La réaction photochimique peut être aussi utilisée directement pour le couplage entre la biomolécule et la surface. L’activation par un groupement photoréactif peut concerner le support ou bien la biomolécule. Les groupements photoactivables présentés Figure 1-13 illustrent les grands types de réactivité impliquées : groupements cétyl (benzophénone), nitrène (p-nitrophényl azoture) et carbène (phényl-(trifluoromethyl)diazirine). Les espèces cétyl, telles que la benzophénone, ont l’intérêt de présenter une activation réversible (retour à l’état fondamental en cas de non réaction) et d’être stables en conditions aqueuses.

La première stratégie possible consiste à activer le support en générant une surface photoactivable. L’activation de canaux de silice avec des groupements benzophénone portés par un espaceur de PEG a ainsi permis la photoimmobilisation d’ADN à leur surface (Renberg et al. 2009). De même, la fonctionnalisation de surface de diamant dopé par du bore a permis l’immobilisation de protéines, peptides et oligonucléotides sur ce support (Szunerits et al. 2007 ; Marcon et al. 2010). Le couplage covalent de protéines dans un gel de dextran a été rendu

Figure 1-13 Exemples d’espèces photoactivables couramment utilisées pour l’immobilisation de biomolécules

(a) benzophénone (cétyl), (b)nitrophényl azoture (nitrène), (c) phényl-(trifluorométhyl) diazirine.

(Caelen et al. 2002).

Enfin, une approche originale proposée par le groupe de J. Rühe pour le matriçage sur des surfaces plastiques consiste à immobiliser les biomolécules in situ dans des plots d’hydrogel à base de polydiméthylacrylamide (Neumann et al. 2010). Les oligonucléotides sont mélangés avec un pré-polymère portant des groupements benzophénone. Le mélange est matricé sous formes de plots sur le support puis irradié : l’activation du groupement benzophénone induit la photopolymérisation du gel, mais aussi son ancrage dans le support plastique et surtout le greffage covalent des oligonucléotides. Des puces à oligonucléotides ont ainsi été fabriquées pour le génotypage du papillomavirus et pour l’amplification et détection d’ARN (Brandstetter et al. 2010 ; Mader et al. 2010).
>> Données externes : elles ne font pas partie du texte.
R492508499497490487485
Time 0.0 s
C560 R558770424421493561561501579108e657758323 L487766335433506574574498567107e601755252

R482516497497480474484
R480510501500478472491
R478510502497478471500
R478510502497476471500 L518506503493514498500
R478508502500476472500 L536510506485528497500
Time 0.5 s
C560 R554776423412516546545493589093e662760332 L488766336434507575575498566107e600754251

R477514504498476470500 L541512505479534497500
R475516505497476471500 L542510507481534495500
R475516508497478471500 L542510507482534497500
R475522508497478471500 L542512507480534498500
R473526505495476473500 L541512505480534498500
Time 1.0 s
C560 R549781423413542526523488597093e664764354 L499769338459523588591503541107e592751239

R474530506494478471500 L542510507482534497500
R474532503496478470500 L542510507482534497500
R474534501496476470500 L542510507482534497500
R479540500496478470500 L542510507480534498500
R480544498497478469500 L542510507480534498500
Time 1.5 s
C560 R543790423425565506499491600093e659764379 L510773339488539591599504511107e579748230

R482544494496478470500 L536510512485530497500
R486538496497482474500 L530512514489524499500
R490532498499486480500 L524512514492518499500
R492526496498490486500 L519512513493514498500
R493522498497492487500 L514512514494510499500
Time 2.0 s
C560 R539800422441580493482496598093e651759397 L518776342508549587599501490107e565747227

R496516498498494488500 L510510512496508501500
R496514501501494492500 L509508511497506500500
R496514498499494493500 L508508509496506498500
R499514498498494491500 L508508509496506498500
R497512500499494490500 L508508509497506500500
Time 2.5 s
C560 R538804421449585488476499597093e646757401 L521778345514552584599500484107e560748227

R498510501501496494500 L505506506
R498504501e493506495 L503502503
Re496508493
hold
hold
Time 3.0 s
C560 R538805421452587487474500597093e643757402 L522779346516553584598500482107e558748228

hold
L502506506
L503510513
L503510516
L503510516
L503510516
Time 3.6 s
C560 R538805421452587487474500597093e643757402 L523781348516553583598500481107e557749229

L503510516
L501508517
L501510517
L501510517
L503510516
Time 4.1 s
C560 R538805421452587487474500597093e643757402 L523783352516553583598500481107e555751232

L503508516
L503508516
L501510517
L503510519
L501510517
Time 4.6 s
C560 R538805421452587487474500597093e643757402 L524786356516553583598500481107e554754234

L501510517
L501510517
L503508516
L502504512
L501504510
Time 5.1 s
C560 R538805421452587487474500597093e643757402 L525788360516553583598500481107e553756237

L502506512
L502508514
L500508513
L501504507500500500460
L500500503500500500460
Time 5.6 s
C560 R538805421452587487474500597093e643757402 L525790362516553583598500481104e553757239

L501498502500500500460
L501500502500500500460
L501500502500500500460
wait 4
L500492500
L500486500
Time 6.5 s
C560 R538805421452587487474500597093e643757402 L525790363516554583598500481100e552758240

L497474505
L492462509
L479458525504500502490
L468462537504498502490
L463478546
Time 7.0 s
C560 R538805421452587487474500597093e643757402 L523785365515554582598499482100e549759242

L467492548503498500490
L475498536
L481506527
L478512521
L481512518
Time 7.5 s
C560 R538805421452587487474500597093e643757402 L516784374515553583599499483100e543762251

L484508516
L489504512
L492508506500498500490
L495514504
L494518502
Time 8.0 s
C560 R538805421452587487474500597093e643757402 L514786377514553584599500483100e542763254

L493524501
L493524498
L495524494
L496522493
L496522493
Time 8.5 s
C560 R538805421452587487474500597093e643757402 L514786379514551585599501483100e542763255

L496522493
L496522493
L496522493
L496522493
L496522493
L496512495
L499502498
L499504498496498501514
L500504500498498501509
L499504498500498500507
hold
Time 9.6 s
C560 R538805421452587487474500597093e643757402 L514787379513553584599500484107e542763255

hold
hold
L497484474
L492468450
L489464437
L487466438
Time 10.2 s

La seconde stratégie consiste à fonctionnaliser cette fois la biomolécule avec le groupement photoréactif. Elle a notamment été mise en œuvre pour l’immobilisation d’oligonucléotides sur des supports plastiques, par exemple en immobilisant des oligonucléotides-anthraquinone dans des micropuits pour la détection de produits de PCR (Koch et al. 2000). Dankbar et al. ont comparé l’efficacité de différents groupements photoactivables (benzophénone, anthraquinone, p-nitrophényl azoture et 3-phényl-3-(trifluorométhyl)diazirine)) pour l’immobilisation d’oligonucléotide sur des plastiques non activés (PMMA, PS et COC). Le p-nitrophényl azoture donna les meilleurs résultats (Dankbar 2006).

Enfin, il est possible de coupler la biomolécule et la surface en une étape unique (sans activation préalable) par l’intermédiaire d’un agent pontant bifonctionnel photoactivable. En utilisant un agent pontant portant une benzophénone photoréactive et un groupement NHS séparé par un espaceur tétraéthylène glycol, Hypolite et al. ont immobilisé des gradients de protéines sur une surface de polystyrène (Hypolite et al. 1997). Comme exemple de groupement homofonctionnel on peut citer l’utilisation d’un espaceur portant deux fonctions azoture pour l’immobilisation de protéines dans un gel de poly-(PEG méthacrylate) (Matsudaira et al. 2008).